Выбрать главу

Надя поправила платок, обмотала концы вокруг шеи.

— Господи, баде Скридон, такая меня злость разобрала! Давай рвать, что под руку попадет, и бурьян, и кукурузу, и пустырник с клевером, лишь бы зелени побольше, с корнями, с землей — за пазуху напихала и на голову, на макушку, не то солнце проклятущее доконает. — Надя разгорячилась, сдернула платок. — Поостыла капельку и думаю: вот дура, я здесь надрываюсь, а Рарица себе прохлаждается. Новый колодец можно выкопать, пока она там воду набирает. Или кувшин у нее без дна?! Вдруг точно в спину меня толкнуло: что, если чокнутый какой-нибудь подкараулил девочку и душит, а я на нее грешу! Ой, горе… Заплакала, запричитала… Ноги ватные, подкосились, упала на поле — думаю, смерть моя пришла.

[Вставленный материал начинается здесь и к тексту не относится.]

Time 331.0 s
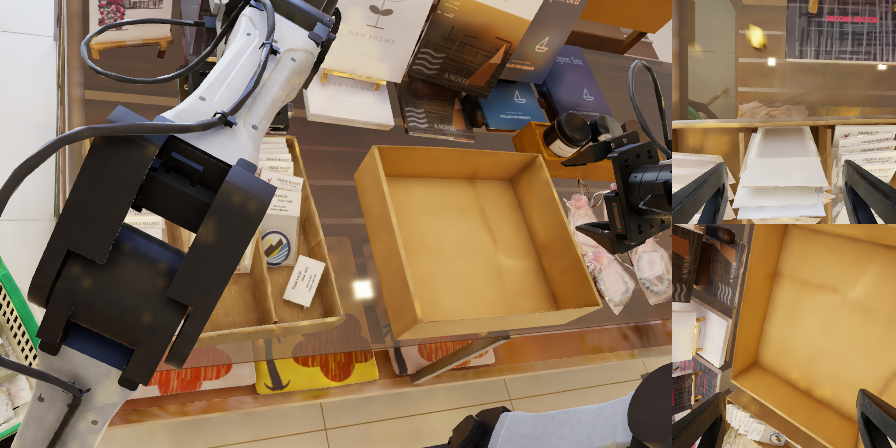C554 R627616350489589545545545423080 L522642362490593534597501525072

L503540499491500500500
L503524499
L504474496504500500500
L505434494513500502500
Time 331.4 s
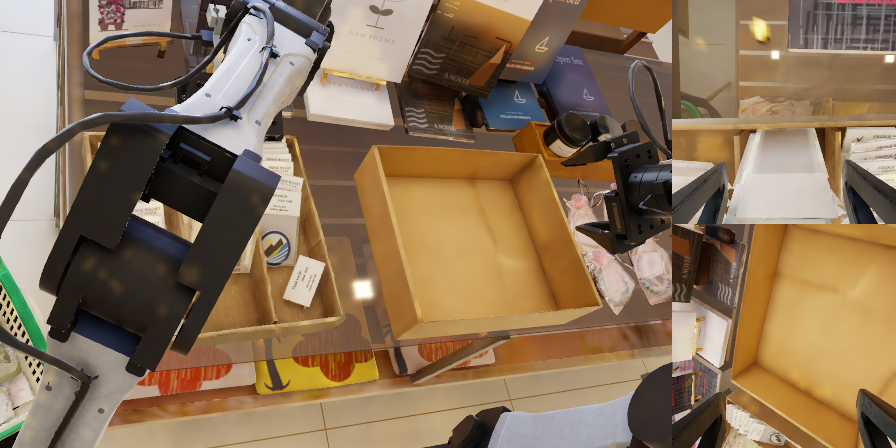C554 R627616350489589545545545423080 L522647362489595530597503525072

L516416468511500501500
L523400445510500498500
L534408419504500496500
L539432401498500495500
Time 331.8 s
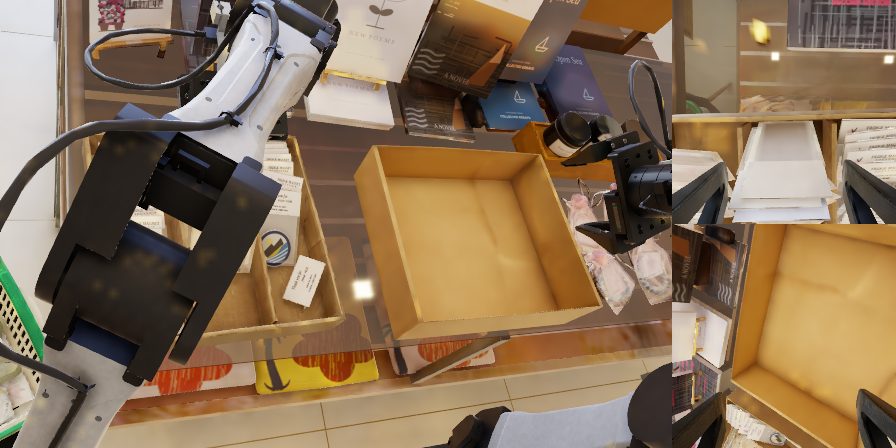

Сколько пролежала, уж и не знаю, слышу, трава на голове шуршит, листья кукурузные трутся друг о дружку, перешептываются: «Уймись-охолони, цела и невредима твоя Рарица, напилась родниковой водицы вдосталь, да не торопится тебя напоить». Поднялась я, откуда силы взялись: «Ах, чертова девка… Тяпку в сторону, и по полям валандаться! Своими руками тебя задушу, бездельница!» Подскочила, будто крапивой стеганули, вижу — Рарица идет, как ни в чем не бывало. Идет не спеша, нога за ногу, и улыбается, малахольная… «Ах ты дрянь, — кричу. — Утонула там, что ли?» Схватила сапу вместо палки — отделаю сейчас по спине! И что вы думаете, баде? Она сама в ноги бросилась: «Ой, леле, леле! Убей скорей, убей, не видать мне больше жизни!» — и слезами исходит, по земле катается.

Надя вздохнула, провела ладонью по щеке, словно паутину смахнула.

— Да, баде, бьется в корчах на земле, как подстреленная: «Лучше бы мне, бездольной, на свет не родиться! Как жить, боже… Осрамил меня бандит Бобу…» Кинулась я за кувшином, водой ей в лицо прыснуть. Куда там, одни черепки от кувшина — горлышко с ручкой в стороне валяется. Трясу ее за плечо: «Что, Рарица, что, говори!» Она головой о землю бьется, вся в пыли, оборванная, и вдруг на меня уставилась: «Лелика, а тебя… Он тебя не тронул?» Я и забыла, что на голове у меня сорняки да кукурузные будылья, с грязью пополам. Потом признавалась Рарица: «Вижу, леля, лежишь на земле, на голове трава зеленая. Ах, думаю, подлюга Бобу! Если он и сестру силой…»

…Столько бед натворила тень с автоматом у опушки леса. Посреди поля, заросшего и заброшенного, сидели, пригорюнившись, две сестры, как выпавшие из гнезда воробышки. Так горько не плакали и в тот день, когда хоронили отца с матерью. Выжженная эта земля была им защитой и опорой, а теперь все надежды иссушила, честь и доброе имя по ветру прахом развеяла. Горше Рарицы плакала-убивалась старшая, Надя, — додумалась послать своего цыпленка желторотого в безлюдные холмы, где средь бела дня бродят тени с автоматами на шее!.. И стала она призывать все кары господни на голову злодея: чтоб его, убивца, живьем в землю закопали, чтоб принял он смерть лютую, неминучую, да пошлет ему матерь пречистая, заступница, муку мученическую, и пусть высохнут его кости под жарким солнцем, как иссыхают от слез души двух сестер, и воронье пусть кружит над ним и каркает до скончания мира, в синей вышине, черное воронье!

Бросилась к ней Рарица: «Замолчи, Надя! Слышишь?» — и пальцем тычет вверх, в небо. Там, в белом июньском мареве, и правда каркал ворон! Жуть взяла Надю. «Зачем накликала, над нами он каркает, — испуганно завыла Рарица. — Пропали мы… ой, не надо-о-о-о!.. Я виновата, Надя, я!»

«Молчи, глупышка, пойдем-ка домой потихоньку, никто не виноват, так и знай, — стала утешать сестру Надя. — Не плачь, маленькая, — чтоб ему до смерти не дожить!» И Рарица в ответ ее утешает, гладит по руке, а слезы ручьем: «Не проговорись, леля, даст бог, никто не узнает».